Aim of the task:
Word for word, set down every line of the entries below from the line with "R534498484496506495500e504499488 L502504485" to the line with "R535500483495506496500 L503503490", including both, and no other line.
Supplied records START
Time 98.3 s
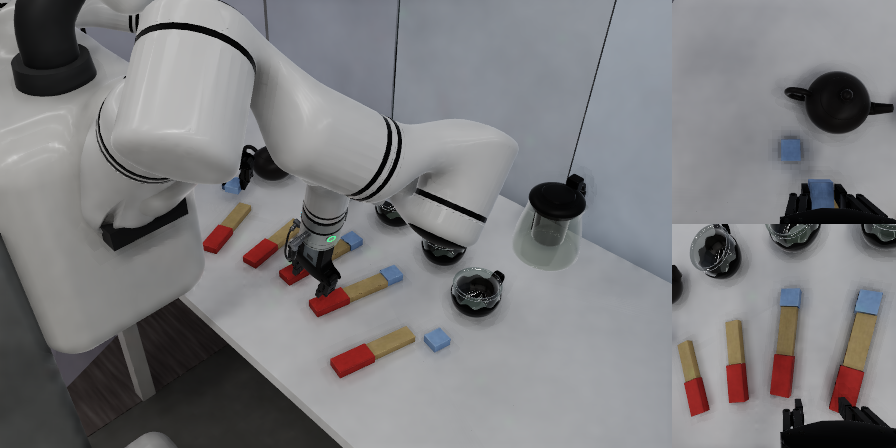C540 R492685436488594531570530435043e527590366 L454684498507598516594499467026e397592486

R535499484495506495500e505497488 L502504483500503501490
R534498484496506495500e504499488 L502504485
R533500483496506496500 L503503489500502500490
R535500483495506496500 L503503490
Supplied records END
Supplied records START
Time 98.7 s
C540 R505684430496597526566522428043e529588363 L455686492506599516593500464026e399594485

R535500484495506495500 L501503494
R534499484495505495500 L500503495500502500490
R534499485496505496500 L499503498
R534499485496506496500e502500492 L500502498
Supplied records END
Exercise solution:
R534498484496506495500e504499488 L502504485
R533500483496506496500 L503503489500502500490
R535500483495506496500 L503503490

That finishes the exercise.